Similar to caloric excess, fasting has been linked to steatosis in nonadipose tissues as triglycerides are mobilized from fat depots and metabolism switches from the utilization of glucose to free fatty acids. Steatosis in the heart and liver has been demonstrated in both animal models and humans subjected to fasting and lesser degrees of caloric restriction (17, 19, 38). Fasting upregulates cardiac peroxisome proliferator-activated receptor alpha (PPARα), a key regulator of myocardial energetics and mitochondrial function in normal animals. Mice lacking PPARα (−/−) develop massive lipid accumulation in nonadipose tissues in response to either high fat diets or fasting, indicating the importance of PPAR signaling pathways in protecting organs from excess steatosis (19). Leptin, which induces PPARα (41) and protects the heart from high-fat diets, has not been similarly investigated during caloric deprivation in the setting of clinically relevant obesity.
Here, the cardioprotective effects of leptin were examined during calorie restriction (CR) using electron microscopy, quantitative measures of myocardial lipid content, mitochondrial coupling studies, and global myocardial expression profiling. CR consisted of pair feeding with leptin-repleted animals, a milder form of lipotoxic stress than true fasting. We hypothesized that despite restoration of normal weight, CR in the absence of leptin would fail to reverse the cardiac steatosis of the ob/ob mouse phenotype. (3). In contrast to leptin repletion (LR), which restored the hearts of ob/ob mice to the wild-type (WT) state, CR with equivalent weight loss did not normalize cardiac steatosis and further dysregulated gene expression with induction of some PPARα target genes despite suppression of PPARα. Gene set enrichment analysis (GSEA) identified glycerolipid/free fatty acid (GL/FFA) cycling, a so-called futile metabolic pathway involved in thermogenesis, as a leptin-regulated, antisteatotic network in the heart.

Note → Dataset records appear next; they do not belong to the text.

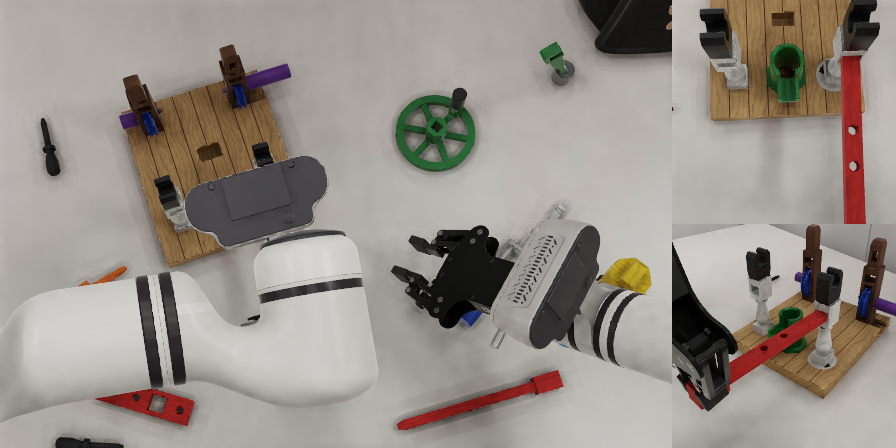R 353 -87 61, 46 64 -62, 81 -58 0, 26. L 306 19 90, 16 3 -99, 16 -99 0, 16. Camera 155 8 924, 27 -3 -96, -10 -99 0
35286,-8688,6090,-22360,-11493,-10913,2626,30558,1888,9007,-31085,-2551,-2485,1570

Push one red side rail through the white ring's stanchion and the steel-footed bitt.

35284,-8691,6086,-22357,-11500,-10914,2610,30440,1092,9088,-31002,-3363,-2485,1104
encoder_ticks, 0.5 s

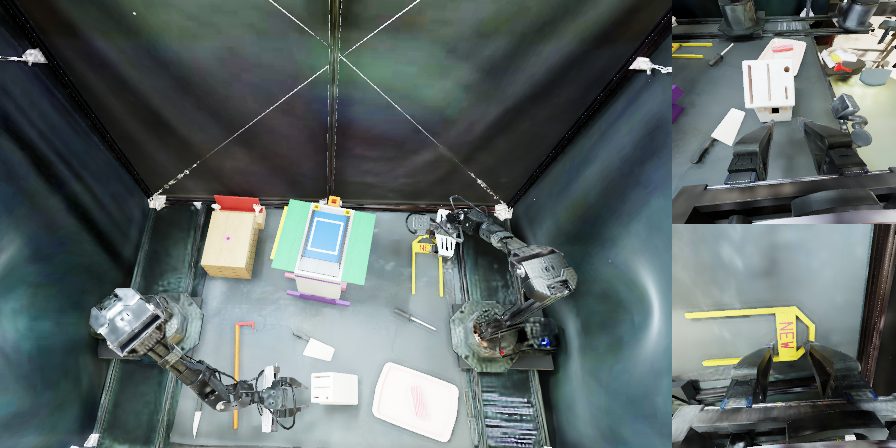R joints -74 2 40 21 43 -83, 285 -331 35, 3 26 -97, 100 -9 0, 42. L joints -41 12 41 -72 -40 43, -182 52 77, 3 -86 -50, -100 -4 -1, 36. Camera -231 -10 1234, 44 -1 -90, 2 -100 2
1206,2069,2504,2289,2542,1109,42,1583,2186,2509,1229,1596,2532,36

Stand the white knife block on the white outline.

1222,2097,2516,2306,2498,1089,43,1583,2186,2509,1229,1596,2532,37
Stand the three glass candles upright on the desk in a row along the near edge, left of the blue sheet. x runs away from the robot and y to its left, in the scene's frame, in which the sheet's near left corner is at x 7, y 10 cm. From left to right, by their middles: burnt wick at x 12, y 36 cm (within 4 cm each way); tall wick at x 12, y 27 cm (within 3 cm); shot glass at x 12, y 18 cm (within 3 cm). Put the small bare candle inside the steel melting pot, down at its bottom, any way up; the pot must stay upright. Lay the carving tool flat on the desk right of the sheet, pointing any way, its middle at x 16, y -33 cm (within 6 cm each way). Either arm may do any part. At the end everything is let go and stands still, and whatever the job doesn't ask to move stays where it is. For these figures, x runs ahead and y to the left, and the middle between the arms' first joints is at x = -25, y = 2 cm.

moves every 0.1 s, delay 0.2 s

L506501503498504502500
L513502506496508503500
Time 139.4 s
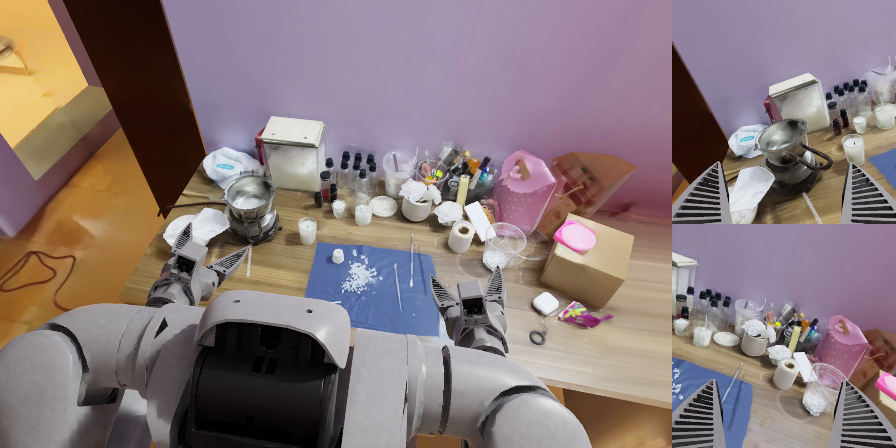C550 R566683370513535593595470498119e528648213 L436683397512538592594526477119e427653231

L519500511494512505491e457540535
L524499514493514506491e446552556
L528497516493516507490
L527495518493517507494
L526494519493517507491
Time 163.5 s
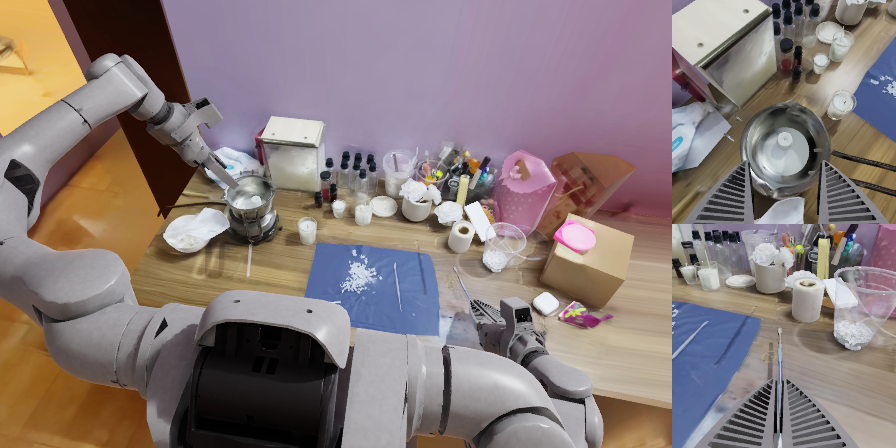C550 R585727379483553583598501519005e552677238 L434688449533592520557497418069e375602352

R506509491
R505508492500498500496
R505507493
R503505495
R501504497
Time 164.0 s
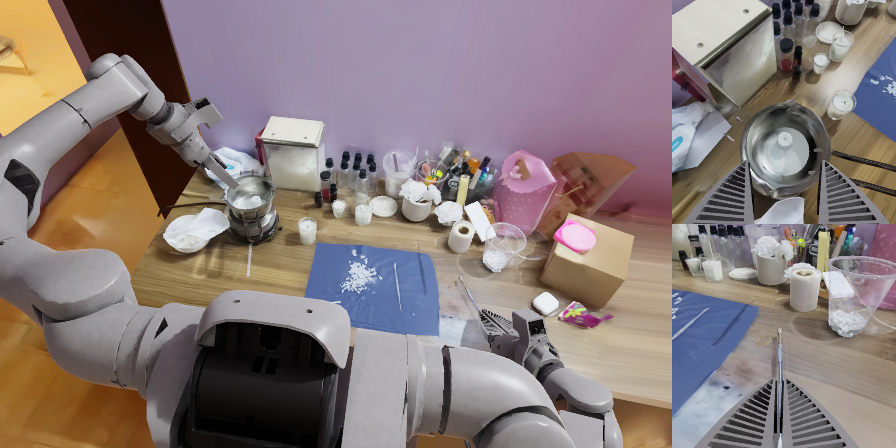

We studied 6-mo-old ob/ob mice with C57BL/6J background, as previously described (2) and age-matched C57BL/6J WT controls. Weight loss was induced in ob/ob mice for 4 wk by either LR or CR and compared with WT and ob/ob controls fed ad libitum. Echocardiography was performed at 4 wk (see Supplemental Methods for details).1 The Institutional Animal Care and Use Committee of The Johns Hopkins University School of Medicine approved all protocols and experimental procedures.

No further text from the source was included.